To me, it would be common sense not to swim with jellyfish if you didn't know what they were because certain species of them *are* dangerous. Making assumptions like that (I can swim safely because my friend said so) just seems like something that a lot of people do -- that perhaps we NDs often don't, as we are such information hounds?
I mean everybody else else's mileage might vary but... my first thought about jellyfish would be a certain percentage of them are dangerous, why swim with them at all? So the person who didn't have the knowledge and told their friend it was OK absolutely is at fault in my mind. I actually feel outrage that they did not have all the facts; I think a lot of people move through the world without any facts at all in their brains.
What about the mushroom question? Where does that even come from?! So the person giving the mushrooms to their supposed friend *thought* they were poisonous and gave them anyway? Why?
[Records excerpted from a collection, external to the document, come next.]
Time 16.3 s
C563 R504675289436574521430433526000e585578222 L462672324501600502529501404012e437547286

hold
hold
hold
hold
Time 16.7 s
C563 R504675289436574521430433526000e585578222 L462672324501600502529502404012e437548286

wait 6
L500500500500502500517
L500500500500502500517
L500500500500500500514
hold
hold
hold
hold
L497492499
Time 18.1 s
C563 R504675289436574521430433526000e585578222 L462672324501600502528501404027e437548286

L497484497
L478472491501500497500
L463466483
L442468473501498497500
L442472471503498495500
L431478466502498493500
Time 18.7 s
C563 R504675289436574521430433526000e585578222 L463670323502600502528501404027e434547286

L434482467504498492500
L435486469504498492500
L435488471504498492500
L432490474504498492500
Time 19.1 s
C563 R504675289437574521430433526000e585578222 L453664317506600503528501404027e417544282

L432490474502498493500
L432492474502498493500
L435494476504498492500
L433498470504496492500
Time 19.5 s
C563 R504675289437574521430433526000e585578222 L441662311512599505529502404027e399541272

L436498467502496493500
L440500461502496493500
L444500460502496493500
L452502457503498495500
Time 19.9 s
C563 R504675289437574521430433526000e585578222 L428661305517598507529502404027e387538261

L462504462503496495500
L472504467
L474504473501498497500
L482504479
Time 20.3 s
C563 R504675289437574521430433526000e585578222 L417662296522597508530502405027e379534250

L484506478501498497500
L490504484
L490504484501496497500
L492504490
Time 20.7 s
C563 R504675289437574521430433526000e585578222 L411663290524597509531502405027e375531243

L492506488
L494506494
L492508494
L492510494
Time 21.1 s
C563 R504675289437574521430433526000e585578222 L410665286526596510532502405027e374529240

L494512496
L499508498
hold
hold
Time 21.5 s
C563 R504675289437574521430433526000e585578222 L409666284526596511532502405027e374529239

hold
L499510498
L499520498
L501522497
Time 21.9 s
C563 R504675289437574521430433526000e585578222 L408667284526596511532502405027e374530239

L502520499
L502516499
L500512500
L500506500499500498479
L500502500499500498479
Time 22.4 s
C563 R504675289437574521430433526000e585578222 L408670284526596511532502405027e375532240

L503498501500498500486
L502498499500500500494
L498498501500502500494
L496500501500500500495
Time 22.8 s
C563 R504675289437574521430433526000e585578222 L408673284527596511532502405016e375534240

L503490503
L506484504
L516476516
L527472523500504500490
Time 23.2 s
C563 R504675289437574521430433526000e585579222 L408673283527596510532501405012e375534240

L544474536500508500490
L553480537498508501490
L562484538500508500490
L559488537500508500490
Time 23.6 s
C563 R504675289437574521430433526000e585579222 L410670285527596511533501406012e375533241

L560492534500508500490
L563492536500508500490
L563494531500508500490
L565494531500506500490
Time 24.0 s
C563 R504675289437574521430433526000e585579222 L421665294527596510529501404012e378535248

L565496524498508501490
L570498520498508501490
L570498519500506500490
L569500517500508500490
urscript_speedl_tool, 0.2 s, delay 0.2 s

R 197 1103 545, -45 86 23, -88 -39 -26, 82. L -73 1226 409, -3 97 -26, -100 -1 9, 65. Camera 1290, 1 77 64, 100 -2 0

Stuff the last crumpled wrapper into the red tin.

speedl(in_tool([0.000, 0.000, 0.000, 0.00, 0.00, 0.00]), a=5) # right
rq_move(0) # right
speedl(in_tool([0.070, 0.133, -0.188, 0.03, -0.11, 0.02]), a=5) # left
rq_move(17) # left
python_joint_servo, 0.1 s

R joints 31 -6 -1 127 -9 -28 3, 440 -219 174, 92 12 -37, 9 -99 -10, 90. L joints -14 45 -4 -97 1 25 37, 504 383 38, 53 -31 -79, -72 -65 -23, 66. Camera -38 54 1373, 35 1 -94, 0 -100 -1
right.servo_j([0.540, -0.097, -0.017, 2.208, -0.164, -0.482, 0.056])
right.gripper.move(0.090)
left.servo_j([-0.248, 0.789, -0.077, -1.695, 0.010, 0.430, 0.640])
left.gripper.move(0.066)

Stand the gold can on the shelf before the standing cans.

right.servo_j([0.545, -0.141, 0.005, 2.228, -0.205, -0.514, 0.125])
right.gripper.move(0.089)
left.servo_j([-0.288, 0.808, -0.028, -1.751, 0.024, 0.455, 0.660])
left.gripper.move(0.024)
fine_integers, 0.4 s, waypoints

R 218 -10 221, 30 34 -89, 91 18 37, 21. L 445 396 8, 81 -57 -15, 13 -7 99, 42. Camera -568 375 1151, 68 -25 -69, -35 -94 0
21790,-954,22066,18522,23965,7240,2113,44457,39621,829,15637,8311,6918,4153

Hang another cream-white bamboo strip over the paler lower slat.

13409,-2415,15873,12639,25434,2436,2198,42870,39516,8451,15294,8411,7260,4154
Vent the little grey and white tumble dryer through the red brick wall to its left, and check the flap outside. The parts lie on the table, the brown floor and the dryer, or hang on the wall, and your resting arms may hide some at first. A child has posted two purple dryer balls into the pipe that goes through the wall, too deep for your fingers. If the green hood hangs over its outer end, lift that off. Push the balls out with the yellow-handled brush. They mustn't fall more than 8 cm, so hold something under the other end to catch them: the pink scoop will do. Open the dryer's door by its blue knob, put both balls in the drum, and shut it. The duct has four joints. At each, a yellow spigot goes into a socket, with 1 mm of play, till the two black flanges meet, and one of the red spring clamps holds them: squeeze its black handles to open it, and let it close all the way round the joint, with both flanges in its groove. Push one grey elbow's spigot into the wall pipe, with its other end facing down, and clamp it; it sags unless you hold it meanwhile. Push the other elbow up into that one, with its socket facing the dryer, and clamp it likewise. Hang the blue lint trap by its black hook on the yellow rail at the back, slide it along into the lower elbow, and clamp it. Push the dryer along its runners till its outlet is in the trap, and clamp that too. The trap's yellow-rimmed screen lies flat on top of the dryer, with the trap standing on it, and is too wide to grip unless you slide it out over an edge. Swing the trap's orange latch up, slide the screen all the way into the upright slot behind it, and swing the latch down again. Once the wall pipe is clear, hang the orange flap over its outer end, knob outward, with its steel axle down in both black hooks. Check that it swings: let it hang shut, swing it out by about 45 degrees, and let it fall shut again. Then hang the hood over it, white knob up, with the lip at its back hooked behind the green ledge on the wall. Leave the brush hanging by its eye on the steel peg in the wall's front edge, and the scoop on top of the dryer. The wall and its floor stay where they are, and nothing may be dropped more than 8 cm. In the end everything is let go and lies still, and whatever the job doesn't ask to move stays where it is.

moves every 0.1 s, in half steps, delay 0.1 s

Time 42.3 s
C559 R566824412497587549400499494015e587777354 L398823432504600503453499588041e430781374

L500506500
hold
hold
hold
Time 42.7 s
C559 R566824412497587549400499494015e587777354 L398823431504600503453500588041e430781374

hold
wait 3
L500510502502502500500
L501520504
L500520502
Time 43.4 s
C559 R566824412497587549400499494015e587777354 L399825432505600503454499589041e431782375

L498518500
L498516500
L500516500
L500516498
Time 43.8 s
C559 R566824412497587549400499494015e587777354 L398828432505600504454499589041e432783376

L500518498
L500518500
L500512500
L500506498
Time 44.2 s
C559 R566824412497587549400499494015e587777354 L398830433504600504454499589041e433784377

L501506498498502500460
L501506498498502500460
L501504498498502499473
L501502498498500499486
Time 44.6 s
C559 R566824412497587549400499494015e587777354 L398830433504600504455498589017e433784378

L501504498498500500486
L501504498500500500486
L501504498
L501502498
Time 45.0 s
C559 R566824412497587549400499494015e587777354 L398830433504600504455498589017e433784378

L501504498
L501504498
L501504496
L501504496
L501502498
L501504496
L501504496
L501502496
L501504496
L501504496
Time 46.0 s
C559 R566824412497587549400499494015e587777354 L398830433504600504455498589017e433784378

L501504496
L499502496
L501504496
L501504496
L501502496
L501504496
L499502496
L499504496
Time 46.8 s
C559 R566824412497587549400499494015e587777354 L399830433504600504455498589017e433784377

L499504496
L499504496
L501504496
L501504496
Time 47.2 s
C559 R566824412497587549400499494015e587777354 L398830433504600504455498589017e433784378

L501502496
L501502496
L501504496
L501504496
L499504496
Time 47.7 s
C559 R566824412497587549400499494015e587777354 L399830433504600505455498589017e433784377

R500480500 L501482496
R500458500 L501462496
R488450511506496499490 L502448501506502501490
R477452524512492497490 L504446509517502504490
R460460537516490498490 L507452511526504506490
And then they weren't poisonous so they get off the hook?! What the heck? Who would even think to do that? What kind of question even is that?
If that's not emotion about something -- even a situation that's completely unreal -- I don't know what it is. But it's emotion over injustice and incomplete information, not over behavior. These researchers completely overlooked that, and expected the very small cohort of autistic people (so small as to be statistically insignificant re an actual scientific study), got dinged for not having emotions about people. That is so very Neurotypical

@arisummerland @KatyElphinstone
Oof, this hit home very hard! My partner would often get mad at me for instinctively double checking something he said, and take that personally as lack of trust. But I do that with everyone, I just want to be sure for myself before doing something I may regret. Luckily the situation changed after I got diagnosed.